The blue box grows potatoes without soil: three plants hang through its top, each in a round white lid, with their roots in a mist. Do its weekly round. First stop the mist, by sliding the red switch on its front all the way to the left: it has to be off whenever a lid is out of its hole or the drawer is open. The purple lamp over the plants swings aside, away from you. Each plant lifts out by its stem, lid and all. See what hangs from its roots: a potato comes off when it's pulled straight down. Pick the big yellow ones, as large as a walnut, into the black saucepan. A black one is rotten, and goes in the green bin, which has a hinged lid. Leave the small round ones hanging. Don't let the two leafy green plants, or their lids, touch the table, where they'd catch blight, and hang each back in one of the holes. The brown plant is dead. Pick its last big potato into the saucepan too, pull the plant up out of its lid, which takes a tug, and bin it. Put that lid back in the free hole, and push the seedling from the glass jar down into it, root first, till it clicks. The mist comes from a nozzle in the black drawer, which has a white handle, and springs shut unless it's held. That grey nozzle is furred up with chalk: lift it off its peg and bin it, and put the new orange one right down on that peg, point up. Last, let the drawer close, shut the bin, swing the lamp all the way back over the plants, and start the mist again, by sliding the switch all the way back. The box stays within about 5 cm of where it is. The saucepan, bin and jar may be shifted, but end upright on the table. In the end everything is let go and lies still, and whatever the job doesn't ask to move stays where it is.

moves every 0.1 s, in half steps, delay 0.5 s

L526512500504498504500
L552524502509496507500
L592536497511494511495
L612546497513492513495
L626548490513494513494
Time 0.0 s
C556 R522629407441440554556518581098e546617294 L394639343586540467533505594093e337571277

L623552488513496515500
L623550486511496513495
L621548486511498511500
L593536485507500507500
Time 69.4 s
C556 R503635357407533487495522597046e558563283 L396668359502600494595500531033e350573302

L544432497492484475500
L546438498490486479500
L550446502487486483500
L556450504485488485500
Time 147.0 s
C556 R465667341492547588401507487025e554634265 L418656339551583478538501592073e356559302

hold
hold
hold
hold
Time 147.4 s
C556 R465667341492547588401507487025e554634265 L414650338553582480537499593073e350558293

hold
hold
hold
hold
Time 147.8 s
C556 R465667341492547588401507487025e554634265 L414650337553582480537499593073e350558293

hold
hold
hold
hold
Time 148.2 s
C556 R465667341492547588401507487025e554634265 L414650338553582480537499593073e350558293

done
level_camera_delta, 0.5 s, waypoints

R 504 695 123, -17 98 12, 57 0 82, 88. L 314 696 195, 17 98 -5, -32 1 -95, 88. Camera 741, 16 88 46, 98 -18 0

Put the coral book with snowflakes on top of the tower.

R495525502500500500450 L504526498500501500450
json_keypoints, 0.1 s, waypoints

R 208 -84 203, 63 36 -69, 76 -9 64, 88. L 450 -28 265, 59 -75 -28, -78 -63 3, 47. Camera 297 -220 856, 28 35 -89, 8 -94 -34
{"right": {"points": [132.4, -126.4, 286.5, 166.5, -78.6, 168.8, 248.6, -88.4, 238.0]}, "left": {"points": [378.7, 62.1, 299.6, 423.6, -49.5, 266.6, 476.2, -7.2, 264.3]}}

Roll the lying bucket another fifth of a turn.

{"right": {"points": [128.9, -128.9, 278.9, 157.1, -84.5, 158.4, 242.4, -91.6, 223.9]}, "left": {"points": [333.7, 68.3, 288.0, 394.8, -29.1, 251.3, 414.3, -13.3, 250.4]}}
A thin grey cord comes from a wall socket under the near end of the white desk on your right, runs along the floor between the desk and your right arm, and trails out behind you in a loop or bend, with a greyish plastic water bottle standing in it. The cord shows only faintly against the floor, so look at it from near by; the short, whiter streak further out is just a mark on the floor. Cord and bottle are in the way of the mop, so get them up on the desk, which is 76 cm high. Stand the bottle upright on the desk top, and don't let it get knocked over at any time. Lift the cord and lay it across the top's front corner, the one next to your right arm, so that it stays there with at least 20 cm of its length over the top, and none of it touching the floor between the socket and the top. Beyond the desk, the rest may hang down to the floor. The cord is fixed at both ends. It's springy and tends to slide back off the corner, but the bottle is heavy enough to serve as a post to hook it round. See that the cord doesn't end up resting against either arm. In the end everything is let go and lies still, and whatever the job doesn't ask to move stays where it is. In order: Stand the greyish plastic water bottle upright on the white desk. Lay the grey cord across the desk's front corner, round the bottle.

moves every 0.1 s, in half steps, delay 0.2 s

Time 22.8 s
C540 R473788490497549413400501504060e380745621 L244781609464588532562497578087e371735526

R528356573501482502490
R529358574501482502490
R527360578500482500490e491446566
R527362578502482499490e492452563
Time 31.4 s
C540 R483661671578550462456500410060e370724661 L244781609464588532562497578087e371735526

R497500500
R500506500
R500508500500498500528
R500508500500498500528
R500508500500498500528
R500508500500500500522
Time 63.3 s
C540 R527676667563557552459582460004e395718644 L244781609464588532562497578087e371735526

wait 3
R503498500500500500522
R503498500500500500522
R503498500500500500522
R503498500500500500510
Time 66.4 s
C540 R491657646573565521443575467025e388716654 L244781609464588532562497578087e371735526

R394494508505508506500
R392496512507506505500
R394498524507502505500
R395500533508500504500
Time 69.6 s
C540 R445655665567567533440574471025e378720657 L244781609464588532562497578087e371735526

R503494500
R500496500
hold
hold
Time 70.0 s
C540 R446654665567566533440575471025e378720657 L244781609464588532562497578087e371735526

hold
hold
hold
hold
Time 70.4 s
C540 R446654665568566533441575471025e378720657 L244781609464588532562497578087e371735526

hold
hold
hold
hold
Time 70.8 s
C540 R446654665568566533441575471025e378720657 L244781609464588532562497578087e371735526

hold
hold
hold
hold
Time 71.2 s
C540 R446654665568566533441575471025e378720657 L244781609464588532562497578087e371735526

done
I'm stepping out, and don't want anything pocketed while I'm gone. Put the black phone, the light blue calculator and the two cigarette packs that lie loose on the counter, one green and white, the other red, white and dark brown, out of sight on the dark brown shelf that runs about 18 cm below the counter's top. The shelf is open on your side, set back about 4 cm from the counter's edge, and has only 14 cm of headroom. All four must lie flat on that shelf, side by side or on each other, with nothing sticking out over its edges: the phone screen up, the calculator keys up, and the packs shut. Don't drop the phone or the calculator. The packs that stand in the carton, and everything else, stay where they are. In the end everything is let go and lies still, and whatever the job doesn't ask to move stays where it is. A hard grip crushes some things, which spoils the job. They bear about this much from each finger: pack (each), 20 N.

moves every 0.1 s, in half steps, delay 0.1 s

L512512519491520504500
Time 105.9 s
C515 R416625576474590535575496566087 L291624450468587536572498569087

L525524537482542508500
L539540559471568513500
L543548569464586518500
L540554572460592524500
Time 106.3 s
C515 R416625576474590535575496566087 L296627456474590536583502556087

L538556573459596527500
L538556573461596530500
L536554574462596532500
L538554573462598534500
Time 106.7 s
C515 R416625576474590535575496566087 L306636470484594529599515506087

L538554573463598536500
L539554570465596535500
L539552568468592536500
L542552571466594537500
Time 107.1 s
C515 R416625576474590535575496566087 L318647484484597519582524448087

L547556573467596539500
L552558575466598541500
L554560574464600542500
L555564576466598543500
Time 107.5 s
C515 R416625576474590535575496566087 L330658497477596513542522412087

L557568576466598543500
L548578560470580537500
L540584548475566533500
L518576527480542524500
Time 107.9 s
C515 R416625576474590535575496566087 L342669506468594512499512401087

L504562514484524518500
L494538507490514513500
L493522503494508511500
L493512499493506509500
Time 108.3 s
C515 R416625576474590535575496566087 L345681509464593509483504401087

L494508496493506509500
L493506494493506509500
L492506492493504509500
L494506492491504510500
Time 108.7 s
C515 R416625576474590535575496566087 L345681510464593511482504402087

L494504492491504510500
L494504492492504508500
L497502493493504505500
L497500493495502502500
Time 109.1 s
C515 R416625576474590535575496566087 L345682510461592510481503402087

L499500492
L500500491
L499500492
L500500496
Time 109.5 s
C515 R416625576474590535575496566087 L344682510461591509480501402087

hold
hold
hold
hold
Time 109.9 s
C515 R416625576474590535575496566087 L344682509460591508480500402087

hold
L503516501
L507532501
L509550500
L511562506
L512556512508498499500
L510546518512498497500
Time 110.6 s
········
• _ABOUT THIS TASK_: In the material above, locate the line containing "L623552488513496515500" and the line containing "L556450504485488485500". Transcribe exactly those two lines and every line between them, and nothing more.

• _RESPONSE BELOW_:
L623552488513496515500
L623550486511496513495
L621548486511498511500
L593536485507500507500
Time 69.4 s
C556 R503635357407533487495522597046e558563283 L396668359502600494595500531033e350573302

L544432497492484475500
L546438498490486479500
L550446502487486483500
L556450504485488485500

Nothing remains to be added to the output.